Diese Entscheidung kann McNish rückblickend nur begrüßen, denn er sei noch lange nach dem Unfall nicht wieder klar gewesen, betont er: "Ich habe erst vor ein paar Jahren realisiert, dass das Qualifying [durch den Unfall] um etwa zwei Stunden verzögert wurde." Denn vor dem Weiterfahren mussten die Verantwortlichen erst die Leitplanken wieder instandsetzen.

"In meinem Kopf", sagt McNish, habe die Unterbrechung "nur fünf Minuten" gedauert. "Ich hörte, wie die Autos wieder auf die Strecke fuhren, aber ich hatte damals überhaupt kein Zeitgefühl. Ich war bei Bewusstsein, ich habe mich bewegt, aber ich erinnere mich nicht an alles."

McNish wechselt auf die Langstrecke

Eine weitere Formel-1-Chance bekam McNish nicht: Der Japan-Grand-Prix als das Saisonfinale 2002 war sein letzter Auftritt als Stammfahrer - und das letzte Rennen mit nur sechs Punkteplätzen.

Nach jeweils nur einem Jahr verloren McNish und Salo ihre Cockpits für 2003 an Olivier Panis und Cristiano da Matta. McNish blieb 2003 als Renault-Testfahrer in der Formel 1, verabschiedete sich dann aber endgültig auf die Motorsport-Langstrecke.

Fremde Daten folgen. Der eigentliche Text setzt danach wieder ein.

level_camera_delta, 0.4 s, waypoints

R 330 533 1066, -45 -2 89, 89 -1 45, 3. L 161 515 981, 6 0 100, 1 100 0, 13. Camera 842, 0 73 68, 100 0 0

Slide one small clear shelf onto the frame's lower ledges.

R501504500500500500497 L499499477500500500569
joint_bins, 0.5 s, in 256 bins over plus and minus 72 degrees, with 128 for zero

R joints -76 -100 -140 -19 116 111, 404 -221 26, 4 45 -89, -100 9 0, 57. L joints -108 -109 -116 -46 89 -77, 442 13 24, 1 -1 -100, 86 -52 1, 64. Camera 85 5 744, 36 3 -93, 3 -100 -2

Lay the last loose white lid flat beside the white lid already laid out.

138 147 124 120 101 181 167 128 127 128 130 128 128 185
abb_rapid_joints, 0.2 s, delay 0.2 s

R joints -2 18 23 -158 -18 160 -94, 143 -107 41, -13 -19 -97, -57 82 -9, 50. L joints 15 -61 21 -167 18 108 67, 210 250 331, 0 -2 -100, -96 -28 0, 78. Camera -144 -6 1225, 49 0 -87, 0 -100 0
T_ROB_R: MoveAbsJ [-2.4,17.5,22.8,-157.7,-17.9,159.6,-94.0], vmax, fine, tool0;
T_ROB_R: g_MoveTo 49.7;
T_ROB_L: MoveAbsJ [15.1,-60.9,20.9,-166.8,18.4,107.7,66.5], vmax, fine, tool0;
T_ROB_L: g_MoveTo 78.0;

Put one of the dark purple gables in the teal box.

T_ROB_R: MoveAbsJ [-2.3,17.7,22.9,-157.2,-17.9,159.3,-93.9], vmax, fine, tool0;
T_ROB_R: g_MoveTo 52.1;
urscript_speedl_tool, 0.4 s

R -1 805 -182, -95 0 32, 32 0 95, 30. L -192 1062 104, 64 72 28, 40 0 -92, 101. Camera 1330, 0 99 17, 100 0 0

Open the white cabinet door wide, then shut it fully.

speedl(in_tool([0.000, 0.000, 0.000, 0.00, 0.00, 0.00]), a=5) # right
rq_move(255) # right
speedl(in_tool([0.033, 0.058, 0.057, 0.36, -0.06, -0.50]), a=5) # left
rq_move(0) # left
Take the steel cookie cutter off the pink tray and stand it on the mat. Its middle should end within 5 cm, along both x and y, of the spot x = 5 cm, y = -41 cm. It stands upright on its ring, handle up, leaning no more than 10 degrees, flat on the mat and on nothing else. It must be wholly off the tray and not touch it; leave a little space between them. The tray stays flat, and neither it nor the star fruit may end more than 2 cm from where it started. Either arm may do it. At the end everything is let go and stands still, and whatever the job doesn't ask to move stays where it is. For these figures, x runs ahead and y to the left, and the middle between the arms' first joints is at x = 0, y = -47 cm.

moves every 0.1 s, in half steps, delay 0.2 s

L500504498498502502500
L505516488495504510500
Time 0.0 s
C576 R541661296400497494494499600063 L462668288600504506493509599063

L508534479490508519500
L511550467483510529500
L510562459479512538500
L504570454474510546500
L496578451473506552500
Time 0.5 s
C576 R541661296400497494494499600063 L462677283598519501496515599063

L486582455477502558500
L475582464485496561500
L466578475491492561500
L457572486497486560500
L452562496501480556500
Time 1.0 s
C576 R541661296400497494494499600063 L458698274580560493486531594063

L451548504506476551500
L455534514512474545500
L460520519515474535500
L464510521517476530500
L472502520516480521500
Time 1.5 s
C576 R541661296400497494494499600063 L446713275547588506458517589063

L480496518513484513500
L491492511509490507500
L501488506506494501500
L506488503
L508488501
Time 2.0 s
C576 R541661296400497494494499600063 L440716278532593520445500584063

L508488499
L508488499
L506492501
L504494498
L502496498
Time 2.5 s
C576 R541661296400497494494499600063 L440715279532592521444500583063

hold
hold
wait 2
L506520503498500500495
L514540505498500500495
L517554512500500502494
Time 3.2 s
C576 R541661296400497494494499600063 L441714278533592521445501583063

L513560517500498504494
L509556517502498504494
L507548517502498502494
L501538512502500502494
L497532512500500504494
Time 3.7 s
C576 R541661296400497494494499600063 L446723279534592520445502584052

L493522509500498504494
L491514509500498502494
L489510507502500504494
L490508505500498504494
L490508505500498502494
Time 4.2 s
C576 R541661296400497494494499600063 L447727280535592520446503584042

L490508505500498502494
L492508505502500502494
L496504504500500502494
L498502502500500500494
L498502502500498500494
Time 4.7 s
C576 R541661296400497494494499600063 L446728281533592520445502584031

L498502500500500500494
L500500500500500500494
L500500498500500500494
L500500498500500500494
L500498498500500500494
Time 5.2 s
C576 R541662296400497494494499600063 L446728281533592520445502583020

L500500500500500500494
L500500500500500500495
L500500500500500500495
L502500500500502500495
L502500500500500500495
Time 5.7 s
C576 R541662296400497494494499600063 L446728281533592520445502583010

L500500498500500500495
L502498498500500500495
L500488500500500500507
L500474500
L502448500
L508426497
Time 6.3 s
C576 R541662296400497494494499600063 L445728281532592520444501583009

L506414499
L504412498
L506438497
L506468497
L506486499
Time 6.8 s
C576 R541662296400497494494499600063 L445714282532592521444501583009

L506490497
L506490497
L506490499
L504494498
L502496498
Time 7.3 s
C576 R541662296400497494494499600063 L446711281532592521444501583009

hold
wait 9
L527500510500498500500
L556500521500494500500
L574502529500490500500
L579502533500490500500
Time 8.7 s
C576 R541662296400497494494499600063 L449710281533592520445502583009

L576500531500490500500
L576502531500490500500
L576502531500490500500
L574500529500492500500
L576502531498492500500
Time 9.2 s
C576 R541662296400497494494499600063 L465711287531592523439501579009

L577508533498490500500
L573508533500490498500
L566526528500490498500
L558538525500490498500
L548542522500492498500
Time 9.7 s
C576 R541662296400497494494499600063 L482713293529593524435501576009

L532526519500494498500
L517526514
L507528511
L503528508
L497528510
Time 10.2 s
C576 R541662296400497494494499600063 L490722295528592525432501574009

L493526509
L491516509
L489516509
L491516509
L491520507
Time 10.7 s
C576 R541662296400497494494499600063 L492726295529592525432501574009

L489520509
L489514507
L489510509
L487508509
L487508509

Als Audi-Werksfahrer knüpfte McNish in den folgenden Jahren an seinen Porsche-Triumph bei den 24 Stunden von Le Mans 1998 an und erzielte 2008 sowie 2013 weitere Gesamtsiege beim Langstrecken-Klassiker in Frankreich, dazu fünf weitere Podestplätze. 2005 absolvierte McNish zudem eine Saison in der DTM und belegte mit 13 Punkten den zehnten Platz in der Gesamtwertung.

Nun steht sein Formel-1-Comeback bevor: Als Motorsport-Koordinator der Audi-Gruppe ist McNish in einer leitenden Funktion in das Grand-Prix-Projekt der deutschen Marke involviert.